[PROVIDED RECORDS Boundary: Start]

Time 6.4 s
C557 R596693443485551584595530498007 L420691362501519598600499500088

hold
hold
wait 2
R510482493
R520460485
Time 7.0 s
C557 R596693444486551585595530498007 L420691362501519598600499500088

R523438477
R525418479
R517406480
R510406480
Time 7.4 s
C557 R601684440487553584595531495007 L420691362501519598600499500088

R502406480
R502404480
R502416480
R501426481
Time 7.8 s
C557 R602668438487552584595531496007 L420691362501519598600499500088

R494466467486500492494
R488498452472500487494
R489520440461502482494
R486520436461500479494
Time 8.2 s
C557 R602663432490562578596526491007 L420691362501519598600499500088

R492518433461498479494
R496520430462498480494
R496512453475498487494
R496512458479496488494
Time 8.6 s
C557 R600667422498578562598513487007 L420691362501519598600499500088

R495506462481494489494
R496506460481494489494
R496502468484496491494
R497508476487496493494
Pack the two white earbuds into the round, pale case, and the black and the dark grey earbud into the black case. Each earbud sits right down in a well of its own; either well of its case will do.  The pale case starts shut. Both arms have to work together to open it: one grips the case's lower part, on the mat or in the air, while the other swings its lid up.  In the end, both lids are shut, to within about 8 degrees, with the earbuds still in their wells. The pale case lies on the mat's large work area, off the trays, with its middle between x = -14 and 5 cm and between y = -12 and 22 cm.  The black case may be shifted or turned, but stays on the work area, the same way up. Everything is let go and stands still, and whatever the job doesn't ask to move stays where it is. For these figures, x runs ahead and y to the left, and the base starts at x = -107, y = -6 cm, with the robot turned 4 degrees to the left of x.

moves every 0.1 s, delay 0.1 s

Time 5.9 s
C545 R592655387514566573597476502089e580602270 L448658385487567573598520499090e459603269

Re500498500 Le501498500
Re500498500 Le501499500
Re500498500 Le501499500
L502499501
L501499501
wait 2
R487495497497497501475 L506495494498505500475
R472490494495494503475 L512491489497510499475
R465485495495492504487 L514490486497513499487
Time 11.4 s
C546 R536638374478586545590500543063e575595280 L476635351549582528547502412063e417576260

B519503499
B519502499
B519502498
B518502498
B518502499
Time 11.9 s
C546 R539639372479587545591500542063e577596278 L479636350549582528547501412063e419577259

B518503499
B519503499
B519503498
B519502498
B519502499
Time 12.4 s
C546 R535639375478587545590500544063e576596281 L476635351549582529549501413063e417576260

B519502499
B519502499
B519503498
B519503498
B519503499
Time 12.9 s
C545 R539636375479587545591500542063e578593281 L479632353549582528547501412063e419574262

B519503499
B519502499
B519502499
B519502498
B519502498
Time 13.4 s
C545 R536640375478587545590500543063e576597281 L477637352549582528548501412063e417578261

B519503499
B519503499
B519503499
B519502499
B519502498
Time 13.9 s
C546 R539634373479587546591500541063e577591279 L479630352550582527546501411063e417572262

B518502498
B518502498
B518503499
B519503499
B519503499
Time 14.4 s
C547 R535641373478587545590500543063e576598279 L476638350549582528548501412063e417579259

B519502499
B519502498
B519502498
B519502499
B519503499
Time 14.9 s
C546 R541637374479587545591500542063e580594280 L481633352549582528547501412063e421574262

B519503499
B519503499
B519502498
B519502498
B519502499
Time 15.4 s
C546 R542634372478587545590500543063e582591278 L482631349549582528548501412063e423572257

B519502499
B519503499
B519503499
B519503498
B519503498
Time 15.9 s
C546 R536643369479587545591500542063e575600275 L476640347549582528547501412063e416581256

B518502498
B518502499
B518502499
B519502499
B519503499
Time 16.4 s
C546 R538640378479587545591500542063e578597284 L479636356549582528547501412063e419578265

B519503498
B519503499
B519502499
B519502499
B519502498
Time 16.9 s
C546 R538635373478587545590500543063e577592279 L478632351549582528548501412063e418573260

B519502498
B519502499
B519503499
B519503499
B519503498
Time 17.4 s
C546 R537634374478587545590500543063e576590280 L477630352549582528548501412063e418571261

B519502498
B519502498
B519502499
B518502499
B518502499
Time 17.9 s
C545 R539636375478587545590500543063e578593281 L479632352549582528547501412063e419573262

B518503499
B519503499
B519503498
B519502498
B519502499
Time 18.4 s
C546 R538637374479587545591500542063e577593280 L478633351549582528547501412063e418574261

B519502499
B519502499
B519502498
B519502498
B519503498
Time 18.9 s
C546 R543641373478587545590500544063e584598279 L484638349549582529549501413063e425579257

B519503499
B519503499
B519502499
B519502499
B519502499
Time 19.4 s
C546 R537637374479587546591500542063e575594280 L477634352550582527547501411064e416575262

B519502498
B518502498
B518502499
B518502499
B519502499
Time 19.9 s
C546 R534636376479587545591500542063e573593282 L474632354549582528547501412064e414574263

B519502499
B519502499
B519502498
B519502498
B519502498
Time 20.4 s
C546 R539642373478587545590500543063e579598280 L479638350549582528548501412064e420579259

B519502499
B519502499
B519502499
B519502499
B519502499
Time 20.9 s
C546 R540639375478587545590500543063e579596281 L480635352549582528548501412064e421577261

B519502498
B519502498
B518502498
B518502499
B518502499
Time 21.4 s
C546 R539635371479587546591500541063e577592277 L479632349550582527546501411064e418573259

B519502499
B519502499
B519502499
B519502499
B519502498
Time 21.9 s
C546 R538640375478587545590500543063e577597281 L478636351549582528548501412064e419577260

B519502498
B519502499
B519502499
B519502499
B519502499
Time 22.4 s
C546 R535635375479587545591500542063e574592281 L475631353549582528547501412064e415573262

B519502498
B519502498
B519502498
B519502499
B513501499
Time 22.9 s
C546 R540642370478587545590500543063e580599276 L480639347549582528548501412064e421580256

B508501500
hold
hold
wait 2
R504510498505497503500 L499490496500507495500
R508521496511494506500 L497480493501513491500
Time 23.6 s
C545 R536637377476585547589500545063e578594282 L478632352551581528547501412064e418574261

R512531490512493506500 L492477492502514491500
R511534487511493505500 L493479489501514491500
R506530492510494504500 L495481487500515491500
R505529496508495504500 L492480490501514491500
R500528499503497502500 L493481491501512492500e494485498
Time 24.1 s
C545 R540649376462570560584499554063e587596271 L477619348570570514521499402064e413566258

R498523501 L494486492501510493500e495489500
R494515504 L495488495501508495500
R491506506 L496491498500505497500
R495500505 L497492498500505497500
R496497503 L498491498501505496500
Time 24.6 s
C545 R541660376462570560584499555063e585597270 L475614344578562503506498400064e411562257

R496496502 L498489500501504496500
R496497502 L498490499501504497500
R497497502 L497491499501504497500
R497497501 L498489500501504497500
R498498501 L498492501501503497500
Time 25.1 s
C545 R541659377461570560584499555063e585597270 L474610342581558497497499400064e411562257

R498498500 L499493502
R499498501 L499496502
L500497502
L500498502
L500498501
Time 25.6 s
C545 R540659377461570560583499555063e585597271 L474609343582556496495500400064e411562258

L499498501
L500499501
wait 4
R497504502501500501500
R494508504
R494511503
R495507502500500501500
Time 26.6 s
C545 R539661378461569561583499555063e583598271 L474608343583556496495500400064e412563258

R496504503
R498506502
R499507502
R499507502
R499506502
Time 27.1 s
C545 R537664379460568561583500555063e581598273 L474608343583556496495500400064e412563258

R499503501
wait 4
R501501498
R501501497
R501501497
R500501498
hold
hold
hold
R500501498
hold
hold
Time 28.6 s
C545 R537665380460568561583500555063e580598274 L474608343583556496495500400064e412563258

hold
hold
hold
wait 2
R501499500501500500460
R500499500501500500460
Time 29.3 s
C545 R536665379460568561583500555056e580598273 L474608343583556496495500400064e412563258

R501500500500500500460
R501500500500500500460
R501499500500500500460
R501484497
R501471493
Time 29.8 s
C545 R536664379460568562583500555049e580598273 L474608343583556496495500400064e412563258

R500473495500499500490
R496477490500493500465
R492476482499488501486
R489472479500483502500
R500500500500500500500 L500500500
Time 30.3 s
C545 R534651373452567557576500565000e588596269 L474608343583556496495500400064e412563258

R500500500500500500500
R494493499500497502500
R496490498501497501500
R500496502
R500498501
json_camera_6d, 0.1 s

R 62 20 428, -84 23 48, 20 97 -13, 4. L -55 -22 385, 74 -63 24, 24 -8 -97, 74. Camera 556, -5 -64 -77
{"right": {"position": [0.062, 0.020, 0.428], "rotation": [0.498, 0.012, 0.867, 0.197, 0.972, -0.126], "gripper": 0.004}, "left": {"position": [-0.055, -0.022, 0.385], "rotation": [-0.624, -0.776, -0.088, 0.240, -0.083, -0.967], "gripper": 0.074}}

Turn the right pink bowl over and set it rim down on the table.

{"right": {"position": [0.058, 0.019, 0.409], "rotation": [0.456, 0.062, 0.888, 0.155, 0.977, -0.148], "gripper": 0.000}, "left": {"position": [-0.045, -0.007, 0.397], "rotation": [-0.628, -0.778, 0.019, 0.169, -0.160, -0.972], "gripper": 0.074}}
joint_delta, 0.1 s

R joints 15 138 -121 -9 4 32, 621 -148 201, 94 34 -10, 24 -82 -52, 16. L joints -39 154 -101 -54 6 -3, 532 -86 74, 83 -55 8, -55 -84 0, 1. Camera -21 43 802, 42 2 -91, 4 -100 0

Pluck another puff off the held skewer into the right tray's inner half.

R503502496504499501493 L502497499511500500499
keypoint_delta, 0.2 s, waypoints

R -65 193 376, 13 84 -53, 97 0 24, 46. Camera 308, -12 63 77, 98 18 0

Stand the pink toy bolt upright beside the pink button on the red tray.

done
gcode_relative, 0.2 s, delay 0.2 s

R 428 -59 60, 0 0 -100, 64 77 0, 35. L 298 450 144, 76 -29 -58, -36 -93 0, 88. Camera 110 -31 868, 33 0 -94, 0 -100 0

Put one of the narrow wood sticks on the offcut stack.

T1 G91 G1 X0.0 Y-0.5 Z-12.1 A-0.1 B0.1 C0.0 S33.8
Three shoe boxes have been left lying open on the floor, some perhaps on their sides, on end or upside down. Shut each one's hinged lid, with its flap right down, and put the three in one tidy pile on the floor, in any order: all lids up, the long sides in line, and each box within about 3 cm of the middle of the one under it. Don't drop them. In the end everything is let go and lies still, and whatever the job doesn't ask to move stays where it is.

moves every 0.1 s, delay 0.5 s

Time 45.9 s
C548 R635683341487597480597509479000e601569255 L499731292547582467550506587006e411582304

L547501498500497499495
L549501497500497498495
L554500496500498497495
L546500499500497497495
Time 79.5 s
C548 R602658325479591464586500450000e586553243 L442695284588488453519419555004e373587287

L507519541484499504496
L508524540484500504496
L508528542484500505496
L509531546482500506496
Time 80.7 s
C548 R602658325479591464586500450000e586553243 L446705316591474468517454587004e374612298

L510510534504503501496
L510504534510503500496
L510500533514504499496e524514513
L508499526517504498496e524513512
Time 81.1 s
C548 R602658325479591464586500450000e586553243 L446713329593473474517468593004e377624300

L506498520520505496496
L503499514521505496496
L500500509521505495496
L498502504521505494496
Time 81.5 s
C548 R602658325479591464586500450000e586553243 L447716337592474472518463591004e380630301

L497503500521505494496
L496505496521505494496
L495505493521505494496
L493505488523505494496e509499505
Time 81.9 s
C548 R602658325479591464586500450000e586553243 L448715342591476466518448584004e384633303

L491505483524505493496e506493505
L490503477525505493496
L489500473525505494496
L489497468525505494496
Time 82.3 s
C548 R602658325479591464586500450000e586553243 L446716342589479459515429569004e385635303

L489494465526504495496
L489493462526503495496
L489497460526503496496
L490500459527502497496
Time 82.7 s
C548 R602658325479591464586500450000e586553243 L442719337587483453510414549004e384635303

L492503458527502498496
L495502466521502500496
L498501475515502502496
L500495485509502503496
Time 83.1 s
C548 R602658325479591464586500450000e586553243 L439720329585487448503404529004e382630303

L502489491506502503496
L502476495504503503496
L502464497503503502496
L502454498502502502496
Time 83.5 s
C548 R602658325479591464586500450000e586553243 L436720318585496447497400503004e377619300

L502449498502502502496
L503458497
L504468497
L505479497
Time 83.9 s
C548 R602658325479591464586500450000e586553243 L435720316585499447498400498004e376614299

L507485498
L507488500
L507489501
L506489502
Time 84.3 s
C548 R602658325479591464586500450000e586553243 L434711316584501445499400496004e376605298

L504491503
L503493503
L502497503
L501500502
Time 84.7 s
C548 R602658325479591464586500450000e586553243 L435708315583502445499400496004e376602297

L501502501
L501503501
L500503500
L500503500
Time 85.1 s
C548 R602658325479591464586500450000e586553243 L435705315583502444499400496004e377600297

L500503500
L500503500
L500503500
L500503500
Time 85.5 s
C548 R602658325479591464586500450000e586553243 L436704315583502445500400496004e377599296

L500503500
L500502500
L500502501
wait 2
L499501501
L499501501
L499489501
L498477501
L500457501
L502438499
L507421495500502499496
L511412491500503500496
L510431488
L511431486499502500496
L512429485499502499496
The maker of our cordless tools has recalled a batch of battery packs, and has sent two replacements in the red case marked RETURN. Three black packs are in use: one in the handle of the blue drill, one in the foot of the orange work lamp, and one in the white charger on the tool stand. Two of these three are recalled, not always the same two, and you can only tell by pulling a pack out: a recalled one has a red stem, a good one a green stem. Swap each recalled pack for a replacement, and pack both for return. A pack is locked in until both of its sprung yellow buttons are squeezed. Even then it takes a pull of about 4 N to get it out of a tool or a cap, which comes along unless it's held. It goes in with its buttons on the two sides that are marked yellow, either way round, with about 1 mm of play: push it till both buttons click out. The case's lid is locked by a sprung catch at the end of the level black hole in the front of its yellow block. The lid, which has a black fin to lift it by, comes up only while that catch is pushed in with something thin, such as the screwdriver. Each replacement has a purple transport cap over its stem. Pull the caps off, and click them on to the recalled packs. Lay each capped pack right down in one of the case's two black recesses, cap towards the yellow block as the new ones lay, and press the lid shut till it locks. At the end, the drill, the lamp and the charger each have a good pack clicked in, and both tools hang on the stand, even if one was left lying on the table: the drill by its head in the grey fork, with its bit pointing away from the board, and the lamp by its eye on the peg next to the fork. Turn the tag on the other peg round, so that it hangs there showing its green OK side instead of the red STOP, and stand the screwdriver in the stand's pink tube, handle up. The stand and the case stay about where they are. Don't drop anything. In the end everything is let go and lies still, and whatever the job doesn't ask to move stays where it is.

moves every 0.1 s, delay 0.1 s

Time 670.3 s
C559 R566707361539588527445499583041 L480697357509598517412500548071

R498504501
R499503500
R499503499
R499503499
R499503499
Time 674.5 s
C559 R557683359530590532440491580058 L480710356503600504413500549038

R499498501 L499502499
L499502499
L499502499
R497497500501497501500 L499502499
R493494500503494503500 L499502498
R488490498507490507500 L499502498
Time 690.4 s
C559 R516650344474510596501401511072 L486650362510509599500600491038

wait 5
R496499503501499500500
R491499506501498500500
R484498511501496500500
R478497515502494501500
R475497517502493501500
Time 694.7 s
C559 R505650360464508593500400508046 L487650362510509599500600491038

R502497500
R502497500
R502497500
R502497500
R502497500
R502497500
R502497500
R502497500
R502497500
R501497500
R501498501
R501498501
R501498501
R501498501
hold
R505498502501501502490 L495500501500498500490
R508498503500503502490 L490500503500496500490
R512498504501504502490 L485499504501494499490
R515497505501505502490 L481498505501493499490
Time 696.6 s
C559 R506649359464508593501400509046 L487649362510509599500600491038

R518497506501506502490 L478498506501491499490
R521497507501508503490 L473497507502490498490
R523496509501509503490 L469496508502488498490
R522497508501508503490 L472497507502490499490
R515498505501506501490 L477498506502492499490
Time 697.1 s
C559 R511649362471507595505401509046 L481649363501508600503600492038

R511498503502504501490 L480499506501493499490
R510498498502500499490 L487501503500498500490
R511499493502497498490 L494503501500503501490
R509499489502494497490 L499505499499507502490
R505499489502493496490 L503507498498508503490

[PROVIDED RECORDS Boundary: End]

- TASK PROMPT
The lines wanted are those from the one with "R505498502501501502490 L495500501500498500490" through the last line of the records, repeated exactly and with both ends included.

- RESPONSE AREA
R505498502501501502490 L495500501500498500490
R508498503500503502490 L490500503500496500490
R512498504501504502490 L485499504501494499490
R515497505501505502490 L481498505501493499490
Time 696.6 s
C559 R506649359464508593501400509046 L487649362510509599500600491038

R518497506501506502490 L478498506501491499490
R521497507501508503490 L473497507502490498490
R523496509501509503490 L469496508502488498490
R522497508501508503490 L472497507502490499490
R515498505501506501490 L477498506502492499490
Time 697.1 s
C559 R511649362471507595505401509046 L481649363501508600503600492038

R511498503502504501490 L480499506501493499490
R510498498502500499490 L487501503500498500490
R511499493502497498490 L494503501500503501490
R509499489502494497490 L499505499499507502490
R505499489502493496490 L503507498498508503490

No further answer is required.